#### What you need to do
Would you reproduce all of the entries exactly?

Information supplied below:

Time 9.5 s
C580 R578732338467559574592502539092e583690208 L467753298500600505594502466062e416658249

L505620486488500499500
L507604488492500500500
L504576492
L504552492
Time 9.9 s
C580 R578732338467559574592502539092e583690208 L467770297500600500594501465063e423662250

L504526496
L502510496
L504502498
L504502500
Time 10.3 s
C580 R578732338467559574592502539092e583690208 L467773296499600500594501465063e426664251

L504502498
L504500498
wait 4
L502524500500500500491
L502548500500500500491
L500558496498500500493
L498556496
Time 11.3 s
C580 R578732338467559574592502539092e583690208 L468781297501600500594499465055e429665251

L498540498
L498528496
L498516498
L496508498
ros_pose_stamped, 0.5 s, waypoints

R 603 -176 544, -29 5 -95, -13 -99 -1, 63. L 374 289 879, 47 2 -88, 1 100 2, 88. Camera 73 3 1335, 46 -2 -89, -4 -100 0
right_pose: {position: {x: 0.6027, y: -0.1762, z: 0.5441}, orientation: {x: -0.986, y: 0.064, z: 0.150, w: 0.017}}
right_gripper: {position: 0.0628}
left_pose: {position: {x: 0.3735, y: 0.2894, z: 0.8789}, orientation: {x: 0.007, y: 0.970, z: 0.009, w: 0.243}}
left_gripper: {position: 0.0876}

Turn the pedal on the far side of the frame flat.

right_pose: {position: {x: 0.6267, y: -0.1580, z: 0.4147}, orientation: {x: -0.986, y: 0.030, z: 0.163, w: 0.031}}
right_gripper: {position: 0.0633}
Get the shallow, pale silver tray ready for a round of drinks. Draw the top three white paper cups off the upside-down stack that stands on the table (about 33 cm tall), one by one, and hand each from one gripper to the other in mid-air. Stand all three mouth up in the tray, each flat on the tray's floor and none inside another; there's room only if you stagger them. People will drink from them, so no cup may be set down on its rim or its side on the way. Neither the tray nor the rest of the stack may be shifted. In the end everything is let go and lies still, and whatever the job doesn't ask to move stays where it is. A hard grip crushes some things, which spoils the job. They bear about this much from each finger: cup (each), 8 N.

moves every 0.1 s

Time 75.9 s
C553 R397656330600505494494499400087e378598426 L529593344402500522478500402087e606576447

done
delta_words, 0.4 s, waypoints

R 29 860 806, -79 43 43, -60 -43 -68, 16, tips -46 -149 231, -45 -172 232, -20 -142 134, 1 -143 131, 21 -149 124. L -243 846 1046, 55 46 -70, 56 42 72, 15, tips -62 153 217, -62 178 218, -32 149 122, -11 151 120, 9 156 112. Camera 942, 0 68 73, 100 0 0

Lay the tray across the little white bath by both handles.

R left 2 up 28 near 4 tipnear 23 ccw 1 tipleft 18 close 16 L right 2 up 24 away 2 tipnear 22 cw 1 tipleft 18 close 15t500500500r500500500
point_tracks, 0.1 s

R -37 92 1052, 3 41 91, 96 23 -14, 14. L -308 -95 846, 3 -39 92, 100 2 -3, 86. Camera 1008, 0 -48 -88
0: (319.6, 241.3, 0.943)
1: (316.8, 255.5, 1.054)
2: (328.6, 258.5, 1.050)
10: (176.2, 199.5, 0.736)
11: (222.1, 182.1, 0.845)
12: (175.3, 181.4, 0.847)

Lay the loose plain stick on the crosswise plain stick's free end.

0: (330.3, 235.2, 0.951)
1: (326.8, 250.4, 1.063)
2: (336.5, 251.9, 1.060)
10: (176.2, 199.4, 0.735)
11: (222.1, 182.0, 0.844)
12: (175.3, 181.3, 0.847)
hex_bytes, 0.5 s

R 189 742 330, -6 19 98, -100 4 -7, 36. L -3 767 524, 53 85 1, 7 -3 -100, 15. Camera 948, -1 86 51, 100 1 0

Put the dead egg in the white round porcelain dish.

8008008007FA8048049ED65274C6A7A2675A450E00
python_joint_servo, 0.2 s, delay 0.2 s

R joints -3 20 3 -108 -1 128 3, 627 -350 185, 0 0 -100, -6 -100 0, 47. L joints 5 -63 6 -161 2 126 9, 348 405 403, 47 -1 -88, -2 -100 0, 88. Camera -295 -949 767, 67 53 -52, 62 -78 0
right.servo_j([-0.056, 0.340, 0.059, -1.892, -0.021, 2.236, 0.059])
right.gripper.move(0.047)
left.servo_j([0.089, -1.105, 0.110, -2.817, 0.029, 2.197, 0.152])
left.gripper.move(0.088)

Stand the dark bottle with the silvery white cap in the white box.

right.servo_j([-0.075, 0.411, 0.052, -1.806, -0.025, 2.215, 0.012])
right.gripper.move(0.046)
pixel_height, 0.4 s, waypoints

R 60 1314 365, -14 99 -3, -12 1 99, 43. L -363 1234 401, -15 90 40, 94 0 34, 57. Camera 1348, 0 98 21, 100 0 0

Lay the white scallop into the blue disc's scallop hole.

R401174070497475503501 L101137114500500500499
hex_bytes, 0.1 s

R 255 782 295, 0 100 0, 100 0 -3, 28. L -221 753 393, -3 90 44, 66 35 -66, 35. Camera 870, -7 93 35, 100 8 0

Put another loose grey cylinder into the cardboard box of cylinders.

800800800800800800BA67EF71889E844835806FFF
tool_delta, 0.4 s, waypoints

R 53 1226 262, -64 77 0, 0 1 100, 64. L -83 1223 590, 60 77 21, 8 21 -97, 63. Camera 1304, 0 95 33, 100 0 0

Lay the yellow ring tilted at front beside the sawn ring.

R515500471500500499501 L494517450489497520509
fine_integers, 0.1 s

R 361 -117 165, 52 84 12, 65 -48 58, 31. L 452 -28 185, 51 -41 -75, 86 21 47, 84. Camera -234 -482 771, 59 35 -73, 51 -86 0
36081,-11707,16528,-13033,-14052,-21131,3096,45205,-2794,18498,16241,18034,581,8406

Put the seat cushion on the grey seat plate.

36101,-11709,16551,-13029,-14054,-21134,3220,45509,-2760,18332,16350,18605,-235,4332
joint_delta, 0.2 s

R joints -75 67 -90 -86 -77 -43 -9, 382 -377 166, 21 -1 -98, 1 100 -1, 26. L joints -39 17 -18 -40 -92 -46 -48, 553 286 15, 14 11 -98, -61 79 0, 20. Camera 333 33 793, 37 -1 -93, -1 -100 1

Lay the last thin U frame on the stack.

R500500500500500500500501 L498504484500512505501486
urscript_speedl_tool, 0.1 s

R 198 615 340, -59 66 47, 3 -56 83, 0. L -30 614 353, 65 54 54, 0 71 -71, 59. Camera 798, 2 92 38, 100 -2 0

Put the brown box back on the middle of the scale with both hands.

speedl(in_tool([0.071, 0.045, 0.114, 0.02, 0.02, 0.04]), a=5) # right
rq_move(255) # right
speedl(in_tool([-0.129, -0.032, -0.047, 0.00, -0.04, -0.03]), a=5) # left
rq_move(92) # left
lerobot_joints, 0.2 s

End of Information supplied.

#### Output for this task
Time 9.5 s
C580 R578732338467559574592502539092e583690208 L467753298500600505594502466062e416658249

L505620486488500499500
L507604488492500500500
L504576492
L504552492
Time 9.9 s
C580 R578732338467559574592502539092e583690208 L467770297500600500594501465063e423662250

L504526496
L502510496
L504502498
L504502500
Time 10.3 s
C580 R578732338467559574592502539092e583690208 L467773296499600500594501465063e426664251

L504502498
L504500498
wait 4
L502524500500500500491
L502548500500500500491
L500558496498500500493
L498556496
Time 11.3 s
C580 R578732338467559574592502539092e583690208 L468781297501600500594499465055e429665251

L498540498
L498528496
L498516498
L496508498
ros_pose_stamped, 0.5 s, waypoints

R 603 -176 544, -29 5 -95, -13 -99 -1, 63. L 374 289 879, 47 2 -88, 1 100 2, 88. Camera 73 3 1335, 46 -2 -89, -4 -100 0
right_pose: {position: {x: 0.6027, y: -0.1762, z: 0.5441}, orientation: {x: -0.986, y: 0.064, z: 0.150, w: 0.017}}
right_gripper: {position: 0.0628}
left_pose: {position: {x: 0.3735, y: 0.2894, z: 0.8789}, orientation: {x: 0.007, y: 0.970, z: 0.009, w: 0.243}}
left_gripper: {position: 0.0876}

Turn the pedal on the far side of the frame flat.

right_pose: {position: {x: 0.6267, y: -0.1580, z: 0.4147}, orientation: {x: -0.986, y: 0.030, z: 0.163, w: 0.031}}
right_gripper: {position: 0.0633}
Get the shallow, pale silver tray ready for a round of drinks. Draw the top three white paper cups off the upside-down stack that stands on the table (about 33 cm tall), one by one, and hand each from one gripper to the other in mid-air. Stand all three mouth up in the tray, each flat on the tray's floor and none inside another; there's room only if you stagger them. People will drink from them, so no cup may be set down on its rim or its side on the way. Neither the tray nor the rest of the stack may be shifted. In the end everything is let go and lies still, and whatever the job doesn't ask to move stays where it is. A hard grip crushes some things, which spoils the job. They bear about this much from each finger: cup (each), 8 N.

moves every 0.1 s

Time 75.9 s
C553 R397656330600505494494499400087e378598426 L529593344402500522478500402087e606576447

done
delta_words, 0.4 s, waypoints

R 29 860 806, -79 43 43, -60 -43 -68, 16, tips -46 -149 231, -45 -172 232, -20 -142 134, 1 -143 131, 21 -149 124. L -243 846 1046, 55 46 -70, 56 42 72, 15, tips -62 153 217, -62 178 218, -32 149 122, -11 151 120, 9 156 112. Camera 942, 0 68 73, 100 0 0

Lay the tray across the little white bath by both handles.

R left 2 up 28 near 4 tipnear 23 ccw 1 tipleft 18 close 16 L right 2 up 24 away 2 tipnear 22 cw 1 tipleft 18 close 15t500500500r500500500
point_tracks, 0.1 s

R -37 92 1052, 3 41 91, 96 23 -14, 14. L -308 -95 846, 3 -39 92, 100 2 -3, 86. Camera 1008, 0 -48 -88
0: (319.6, 241.3, 0.943)
1: (316.8, 255.5, 1.054)
2: (328.6, 258.5, 1.050)
10: (176.2, 199.5, 0.736)
11: (222.1, 182.1, 0.845)
12: (175.3, 181.4, 0.847)

Lay the loose plain stick on the crosswise plain stick's free end.

0: (330.3, 235.2, 0.951)
1: (326.8, 250.4, 1.063)
2: (336.5, 251.9, 1.060)
10: (176.2, 199.4, 0.735)
11: (222.1, 182.0, 0.844)
12: (175.3, 181.3, 0.847)
hex_bytes, 0.5 s

R 189 742 330, -6 19 98, -100 4 -7, 36. L -3 767 524, 53 85 1, 7 -3 -100, 15. Camera 948, -1 86 51, 100 1 0

Put the dead egg in the white round porcelain dish.

8008008007FA8048049ED65274C6A7A2675A450E00
python_joint_servo, 0.2 s, delay 0.2 s

R joints -3 20 3 -108 -1 128 3, 627 -350 185, 0 0 -100, -6 -100 0, 47. L joints 5 -63 6 -161 2 126 9, 348 405 403, 47 -1 -88, -2 -100 0, 88. Camera -295 -949 767, 67 53 -52, 62 -78 0
right.servo_j([-0.056, 0.340, 0.059, -1.892, -0.021, 2.236, 0.059])
right.gripper.move(0.047)
left.servo_j([0.089, -1.105, 0.110, -2.817, 0.029, 2.197, 0.152])
left.gripper.move(0.088)

Stand the dark bottle with the silvery white cap in the white box.

right.servo_j([-0.075, 0.411, 0.052, -1.806, -0.025, 2.215, 0.012])
right.gripper.move(0.046)
pixel_height, 0.4 s, waypoints

R 60 1314 365, -14 99 -3, -12 1 99, 43. L -363 1234 401, -15 90 40, 94 0 34, 57. Camera 1348, 0 98 21, 100 0 0

Lay the white scallop into the blue disc's scallop hole.

R401174070497475503501 L101137114500500500499
hex_bytes, 0.1 s

R 255 782 295, 0 100 0, 100 0 -3, 28. L -221 753 393, -3 90 44, 66 35 -66, 35. Camera 870, -7 93 35, 100 8 0

Put another loose grey cylinder into the cardboard box of cylinders.

800800800800800800BA67EF71889E844835806FFF
tool_delta, 0.4 s, waypoints

R 53 1226 262, -64 77 0, 0 1 100, 64. L -83 1223 590, 60 77 21, 8 21 -97, 63. Camera 1304, 0 95 33, 100 0 0

Lay the yellow ring tilted at front beside the sawn ring.

R515500471500500499501 L494517450489497520509
fine_integers, 0.1 s

R 361 -117 165, 52 84 12, 65 -48 58, 31. L 452 -28 185, 51 -41 -75, 86 21 47, 84. Camera -234 -482 771, 59 35 -73, 51 -86 0
36081,-11707,16528,-13033,-14052,-21131,3096,45205,-2794,18498,16241,18034,581,8406

Put the seat cushion on the grey seat plate.

36101,-11709,16551,-13029,-14054,-21134,3220,45509,-2760,18332,16350,18605,-235,4332
joint_delta, 0.2 s

R joints -75 67 -90 -86 -77 -43 -9, 382 -377 166, 21 -1 -98, 1 100 -1, 26. L joints -39 17 -18 -40 -92 -46 -48, 553 286 15, 14 11 -98, -61 79 0, 20. Camera 333 33 793, 37 -1 -93, -1 -100 1

Lay the last thin U frame on the stack.

R500500500500500500500501 L498504484500512505501486
urscript_speedl_tool, 0.1 s

R 198 615 340, -59 66 47, 3 -56 83, 0. L -30 614 353, 65 54 54, 0 71 -71, 59. Camera 798, 2 92 38, 100 -2 0

Put the brown box back on the middle of the scale with both hands.

speedl(in_tool([0.071, 0.045, 0.114, 0.02, 0.02, 0.04]), a=5) # right
rq_move(255) # right
speedl(in_tool([-0.129, -0.032, -0.047, 0.00, -0.04, -0.03]), a=5) # left
rq_move(92) # left
lerobot_joints, 0.2 s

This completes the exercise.